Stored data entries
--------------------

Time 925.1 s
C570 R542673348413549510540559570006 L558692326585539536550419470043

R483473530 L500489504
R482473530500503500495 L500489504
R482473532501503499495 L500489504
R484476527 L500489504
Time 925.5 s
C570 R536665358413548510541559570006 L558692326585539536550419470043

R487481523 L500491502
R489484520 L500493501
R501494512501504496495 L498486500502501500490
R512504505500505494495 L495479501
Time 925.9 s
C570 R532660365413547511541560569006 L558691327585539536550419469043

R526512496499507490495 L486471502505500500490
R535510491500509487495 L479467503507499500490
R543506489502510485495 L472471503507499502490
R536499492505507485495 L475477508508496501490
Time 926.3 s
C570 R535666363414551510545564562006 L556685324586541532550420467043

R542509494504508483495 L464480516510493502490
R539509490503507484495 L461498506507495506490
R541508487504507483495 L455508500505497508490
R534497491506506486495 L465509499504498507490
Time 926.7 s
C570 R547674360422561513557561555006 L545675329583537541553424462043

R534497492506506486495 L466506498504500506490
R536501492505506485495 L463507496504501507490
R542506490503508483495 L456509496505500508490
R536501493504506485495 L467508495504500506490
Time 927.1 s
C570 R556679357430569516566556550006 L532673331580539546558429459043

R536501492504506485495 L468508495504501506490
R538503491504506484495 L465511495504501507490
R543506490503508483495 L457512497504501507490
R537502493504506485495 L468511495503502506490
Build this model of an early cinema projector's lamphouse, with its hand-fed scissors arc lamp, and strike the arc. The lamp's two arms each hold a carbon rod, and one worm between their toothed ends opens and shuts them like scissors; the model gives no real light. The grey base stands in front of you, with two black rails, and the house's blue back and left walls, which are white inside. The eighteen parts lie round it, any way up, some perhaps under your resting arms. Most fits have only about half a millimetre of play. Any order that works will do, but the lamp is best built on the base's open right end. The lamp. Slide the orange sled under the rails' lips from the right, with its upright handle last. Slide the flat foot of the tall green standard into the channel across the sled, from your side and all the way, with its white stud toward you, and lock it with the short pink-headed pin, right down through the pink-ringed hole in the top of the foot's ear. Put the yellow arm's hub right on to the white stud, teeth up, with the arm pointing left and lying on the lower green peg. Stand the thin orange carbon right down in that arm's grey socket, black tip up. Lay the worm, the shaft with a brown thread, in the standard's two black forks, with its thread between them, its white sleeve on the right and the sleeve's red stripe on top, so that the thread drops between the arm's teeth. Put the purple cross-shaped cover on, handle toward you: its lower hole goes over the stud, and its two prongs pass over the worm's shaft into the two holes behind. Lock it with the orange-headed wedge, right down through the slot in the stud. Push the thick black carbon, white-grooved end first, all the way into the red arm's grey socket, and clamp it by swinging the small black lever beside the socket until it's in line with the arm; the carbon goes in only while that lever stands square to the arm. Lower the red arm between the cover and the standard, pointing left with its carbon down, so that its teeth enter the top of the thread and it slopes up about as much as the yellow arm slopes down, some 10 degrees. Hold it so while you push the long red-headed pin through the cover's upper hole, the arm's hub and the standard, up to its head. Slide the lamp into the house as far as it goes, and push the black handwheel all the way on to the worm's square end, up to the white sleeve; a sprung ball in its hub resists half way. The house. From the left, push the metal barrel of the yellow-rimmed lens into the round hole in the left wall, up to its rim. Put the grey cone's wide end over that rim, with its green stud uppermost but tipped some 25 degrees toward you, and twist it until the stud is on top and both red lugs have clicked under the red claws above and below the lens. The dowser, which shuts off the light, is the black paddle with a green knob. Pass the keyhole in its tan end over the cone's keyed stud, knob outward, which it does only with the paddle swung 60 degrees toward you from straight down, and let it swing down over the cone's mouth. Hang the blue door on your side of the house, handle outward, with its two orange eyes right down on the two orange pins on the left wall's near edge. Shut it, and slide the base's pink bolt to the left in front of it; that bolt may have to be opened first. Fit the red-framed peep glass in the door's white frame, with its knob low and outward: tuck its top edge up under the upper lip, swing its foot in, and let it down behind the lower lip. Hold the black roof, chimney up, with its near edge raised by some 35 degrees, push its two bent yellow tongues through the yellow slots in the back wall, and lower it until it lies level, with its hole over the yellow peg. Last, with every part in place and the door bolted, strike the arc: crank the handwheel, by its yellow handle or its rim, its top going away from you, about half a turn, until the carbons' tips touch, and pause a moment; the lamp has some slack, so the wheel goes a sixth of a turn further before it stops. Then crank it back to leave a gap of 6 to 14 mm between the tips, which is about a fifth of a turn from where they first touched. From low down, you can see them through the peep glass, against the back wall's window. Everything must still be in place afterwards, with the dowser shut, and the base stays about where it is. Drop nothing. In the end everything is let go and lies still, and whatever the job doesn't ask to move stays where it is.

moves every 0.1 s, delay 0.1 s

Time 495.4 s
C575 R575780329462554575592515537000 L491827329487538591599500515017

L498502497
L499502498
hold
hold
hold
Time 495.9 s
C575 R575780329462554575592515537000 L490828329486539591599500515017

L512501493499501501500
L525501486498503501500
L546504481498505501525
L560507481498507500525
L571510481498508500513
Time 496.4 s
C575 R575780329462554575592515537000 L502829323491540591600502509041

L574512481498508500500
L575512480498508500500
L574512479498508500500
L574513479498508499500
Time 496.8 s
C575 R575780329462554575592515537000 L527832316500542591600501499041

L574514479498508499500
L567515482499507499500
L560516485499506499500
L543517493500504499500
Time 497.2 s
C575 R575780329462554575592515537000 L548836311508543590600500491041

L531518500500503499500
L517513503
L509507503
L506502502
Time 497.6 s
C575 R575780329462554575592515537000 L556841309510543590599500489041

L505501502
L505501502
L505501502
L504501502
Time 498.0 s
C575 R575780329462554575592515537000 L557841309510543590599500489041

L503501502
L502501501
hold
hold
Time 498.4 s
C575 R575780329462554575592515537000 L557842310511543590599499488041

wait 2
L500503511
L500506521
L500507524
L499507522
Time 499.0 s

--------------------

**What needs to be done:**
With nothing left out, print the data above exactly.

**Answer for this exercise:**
Time 925.1 s
C570 R542673348413549510540559570006 L558692326585539536550419470043

R483473530 L500489504
R482473530500503500495 L500489504
R482473532501503499495 L500489504
R484476527 L500489504
Time 925.5 s
C570 R536665358413548510541559570006 L558692326585539536550419470043

R487481523 L500491502
R489484520 L500493501
R501494512501504496495 L498486500502501500490
R512504505500505494495 L495479501
Time 925.9 s
C570 R532660365413547511541560569006 L558691327585539536550419469043

R526512496499507490495 L486471502505500500490
R535510491500509487495 L479467503507499500490
R543506489502510485495 L472471503507499502490
R536499492505507485495 L475477508508496501490
Time 926.3 s
C570 R535666363414551510545564562006 L556685324586541532550420467043

R542509494504508483495 L464480516510493502490
R539509490503507484495 L461498506507495506490
R541508487504507483495 L455508500505497508490
R534497491506506486495 L465509499504498507490
Time 926.7 s
C570 R547674360422561513557561555006 L545675329583537541553424462043

R534497492506506486495 L466506498504500506490
R536501492505506485495 L463507496504501507490
R542506490503508483495 L456509496505500508490
R536501493504506485495 L467508495504500506490
Time 927.1 s
C570 R556679357430569516566556550006 L532673331580539546558429459043

R536501492504506485495 L468508495504501506490
R538503491504506484495 L465511495504501507490
R543506490503508483495 L457512497504501507490
R537502493504506485495 L468511495503502506490
Build this model of an early cinema projector's lamphouse, with its hand-fed scissors arc lamp, and strike the arc. The lamp's two arms each hold a carbon rod, and one worm between their toothed ends opens and shuts them like scissors; the model gives no real light. The grey base stands in front of you, with two black rails, and the house's blue back and left walls, which are white inside. The eighteen parts lie round it, any way up, some perhaps under your resting arms. Most fits have only about half a millimetre of play. Any order that works will do, but the lamp is best built on the base's open right end. The lamp. Slide the orange sled under the rails' lips from the right, with its upright handle last. Slide the flat foot of the tall green standard into the channel across the sled, from your side and all the way, with its white stud toward you, and lock it with the short pink-headed pin, right down through the pink-ringed hole in the top of the foot's ear. Put the yellow arm's hub right on to the white stud, teeth up, with the arm pointing left and lying on the lower green peg. Stand the thin orange carbon right down in that arm's grey socket, black tip up. Lay the worm, the shaft with a brown thread, in the standard's two black forks, with its thread between them, its white sleeve on the right and the sleeve's red stripe on top, so that the thread drops between the arm's teeth. Put the purple cross-shaped cover on, handle toward you: its lower hole goes over the stud, and its two prongs pass over the worm's shaft into the two holes behind. Lock it with the orange-headed wedge, right down through the slot in the stud. Push the thick black carbon, white-grooved end first, all the way into the red arm's grey socket, and clamp it by swinging the small black lever beside the socket until it's in line with the arm; the carbon goes in only while that lever stands square to the arm. Lower the red arm between the cover and the standard, pointing left with its carbon down, so that its teeth enter the top of the thread and it slopes up about as much as the yellow arm slopes down, some 10 degrees. Hold it so while you push the long red-headed pin through the cover's upper hole, the arm's hub and the standard, up to its head. Slide the lamp into the house as far as it goes, and push the black handwheel all the way on to the worm's square end, up to the white sleeve; a sprung ball in its hub resists half way. The house. From the left, push the metal barrel of the yellow-rimmed lens into the round hole in the left wall, up to its rim. Put the grey cone's wide end over that rim, with its green stud uppermost but tipped some 25 degrees toward you, and twist it until the stud is on top and both red lugs have clicked under the red claws above and below the lens. The dowser, which shuts off the light, is the black paddle with a green knob. Pass the keyhole in its tan end over the cone's keyed stud, knob outward, which it does only with the paddle swung 60 degrees toward you from straight down, and let it swing down over the cone's mouth. Hang the blue door on your side of the house, handle outward, with its two orange eyes right down on the two orange pins on the left wall's near edge. Shut it, and slide the base's pink bolt to the left in front of it; that bolt may have to be opened first. Fit the red-framed peep glass in the door's white frame, with its knob low and outward: tuck its top edge up under the upper lip, swing its foot in, and let it down behind the lower lip. Hold the black roof, chimney up, with its near edge raised by some 35 degrees, push its two bent yellow tongues through the yellow slots in the back wall, and lower it until it lies level, with its hole over the yellow peg. Last, with every part in place and the door bolted, strike the arc: crank the handwheel, by its yellow handle or its rim, its top going away from you, about half a turn, until the carbons' tips touch, and pause a moment; the lamp has some slack, so the wheel goes a sixth of a turn further before it stops. Then crank it back to leave a gap of 6 to 14 mm between the tips, which is about a fifth of a turn from where they first touched. From low down, you can see them through the peep glass, against the back wall's window. Everything must still be in place afterwards, with the dowser shut, and the base stays about where it is. Drop nothing. In the end everything is let go and lies still, and whatever the job doesn't ask to move stays where it is.

moves every 0.1 s, delay 0.1 s

Time 495.4 s
C575 R575780329462554575592515537000 L491827329487538591599500515017

L498502497
L499502498
hold
hold
hold
Time 495.9 s
C575 R575780329462554575592515537000 L490828329486539591599500515017

L512501493499501501500
L525501486498503501500
L546504481498505501525
L560507481498507500525
L571510481498508500513
Time 496.4 s
C575 R575780329462554575592515537000 L502829323491540591600502509041

L574512481498508500500
L575512480498508500500
L574512479498508500500
L574513479498508499500
Time 496.8 s
C575 R575780329462554575592515537000 L527832316500542591600501499041

L574514479498508499500
L567515482499507499500
L560516485499506499500
L543517493500504499500
Time 497.2 s
C575 R575780329462554575592515537000 L548836311508543590600500491041

L531518500500503499500
L517513503
L509507503
L506502502
Time 497.6 s
C575 R575780329462554575592515537000 L556841309510543590599500489041

L505501502
L505501502
L505501502
L504501502
Time 498.0 s
C575 R575780329462554575592515537000 L557841309510543590599500489041

L503501502
L502501501
hold
hold
Time 498.4 s
C575 R575780329462554575592515537000 L557842310511543590599499488041

wait 2
L500503511
L500506521
L500507524
L499507522
Time 499.0 s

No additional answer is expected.